Deep Imitative Models for Flexible Inference, Planning, and Control

Abstract: Imitation Learning (IL) is an appealing approach to learn desirable autonomous behavior. However, directing IL to achieve arbitrary goals is difficult. In contrast, planning-based algorithms use dynamics models and reward functions to achieve goals. Yet, reward functions that evoke desirable behavior are often difficult to specify. In this paper, we propose Imitative Models to combine the benefits of IL and goal-directed planning. Imitative Models are probabilistic predictive models of desirable behavior able to plan interpretable expert-like trajectories to achieve specified goals. We derive families of flexible goal objectives, including constrained goal regions, unconstrained goal sets, and energy-based goals.

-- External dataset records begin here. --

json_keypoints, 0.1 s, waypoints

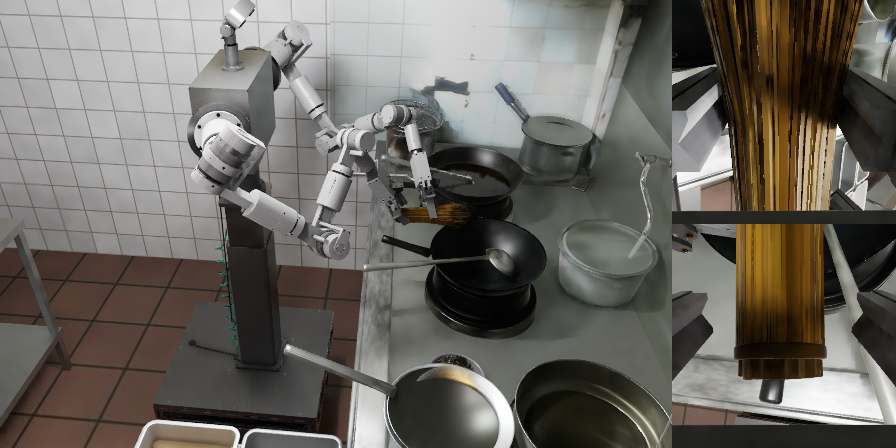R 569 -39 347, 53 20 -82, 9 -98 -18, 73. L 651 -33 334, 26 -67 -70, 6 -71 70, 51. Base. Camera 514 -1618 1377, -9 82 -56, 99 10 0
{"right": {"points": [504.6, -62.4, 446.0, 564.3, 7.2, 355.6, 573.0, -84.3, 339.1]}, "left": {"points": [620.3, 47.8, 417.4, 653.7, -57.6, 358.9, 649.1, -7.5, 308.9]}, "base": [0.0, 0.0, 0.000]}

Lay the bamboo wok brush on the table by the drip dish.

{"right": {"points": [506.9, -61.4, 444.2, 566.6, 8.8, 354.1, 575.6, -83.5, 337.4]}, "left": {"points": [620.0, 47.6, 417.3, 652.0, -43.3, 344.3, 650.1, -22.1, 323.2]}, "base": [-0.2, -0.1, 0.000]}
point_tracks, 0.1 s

We show that our method can use these objectives to successfully direct behavior. Our method substantially outperforms six IL approaches and a planning-based approach in a dynamic simulated autonomous driving task, and is efficiently learned from expert demonstrations without online data collection. We also show our approach is robust to poorly specified goals, such as goals on the wrong side of the road.

• The paper introduces a deep imitative model merging imitation learning with goal-driven planning for flexible, autonomous control.
• It leverages probabilistic predictive models to produce interpretable expert-like trajectories and adapts to unanticipated goals.
• Experiments in CARLA demonstrate state-of-the-art performance with improved collision avoidance and lane adherence over baselines.

Deep Imitative Models for Flexible Inference, Planning, and Control: A Synopsis

The paper "Deep Imitative Models for Flexible Inference, Planning, and Control" presents an innovative approach to autonomous behavior learning by integrating the strengths of Imitation Learning (IL) and goal-directed planning. It introduces "Imitative Models," which are probabilistic predictive models that facilitate the planning of interpretable, expert-like trajectories to meet specified goals.

Summary of Contributions

The authors propose a novel framework that merges the flexibility of model-based reinforcement learning (MBRL) with the efficiency of IL, aiming to provide a robust model capable of pursuing new tasks at test time without the need for explicit reward engineering. The key contributions of this work can be summarized as follows:

• Interpretable Expert-like Plans: The methodology developed produces multi-step expert-like trajectories, enhancing interpretability compared to traditional IL approaches.
• Goal Flexibility: Unlike conventional IL, the proposed method can achieve new, unanticipated goals at test time through a set of derived flexible goal objectives.
• Robustness: The proposed models demonstrate resilience to poorly specified goals, maintaining performance even when faced with suboptimal goal input.
• State-of-the-Art Performance: The approach significantly outperformed six IL methods and one MBRL method in simulations involving dynamic autonomous driving tasks, evidencing its practical efficacy.

Methodological Insights

The authors formalize their approach in the context of continuous-state, discrete-time, partially-observed Markov processes. They focus on constructing a model that learns expert behavior dynamics. Using deep neural architectures, they fit an Imitative Model to forecast expert trajectories, powered by a probabilistic interpretation that captures the inherent stochasticity of expert behavior.

The core innovation lies in their categorical decomposition of goal objectives into constrained and unconstrained categories, involving:

1. Constraint-Based Planning: Utilizing fixed-destination scenarios (e.g., waypoint paths).
2. Unconstrained Planning: Employing likelihood-driven variable goals (e.g., Gaussian mixtures over potential final states).
3. Costed Planning: Incorporating test-time-specific costs, such as avoiding obstacles not encountered during training (e.g., unseen potholes).

These planning objectives allow for flexible incorporation of novel tasks without additional model training, using the learned imitative prior as a behavioral guide.

Practical Implications

Applying their approach to the CARLA driving simulator, the authors trained their models using simulation data of autonomous driving to replicate expert-like driving behavior. The robustness of their models was demonstrated through metrics such as success rate, collision avoidance, and lane adherence.

The models demonstrated scalable applicability for changing situations and scenarios not explicitly covered during training, making them highly suitable for dynamic, real-world environments. Moreover, the method alleviates the need for extensive hyper-parameter tuning typically associated with reward-based coaching in reinforcement learning.

Future Directions

This work opens several potential avenues for future exploration:

• Real-world Deployment: Extending the approach to real-world settings and collecting data from physical sensors could validate and refine model robustness.
• Complex Task Integration: Incorporating more complex multi-agent interactions and dynamic environments to simulate urban driving conditions.
• Interactive Model Feedback: Developing systems where model feedback and human interaction mutually enhance learning processes.

In conclusion, the presented work lays a foundation for developing highly adaptable autonomous systems that leverage offline learning to deliver goal-directed behavior in versatile, real-time environments. The ability to plan effectively without intensive reward engineering is a notable advantage that could reshape how autonomous systems are trained and deployed.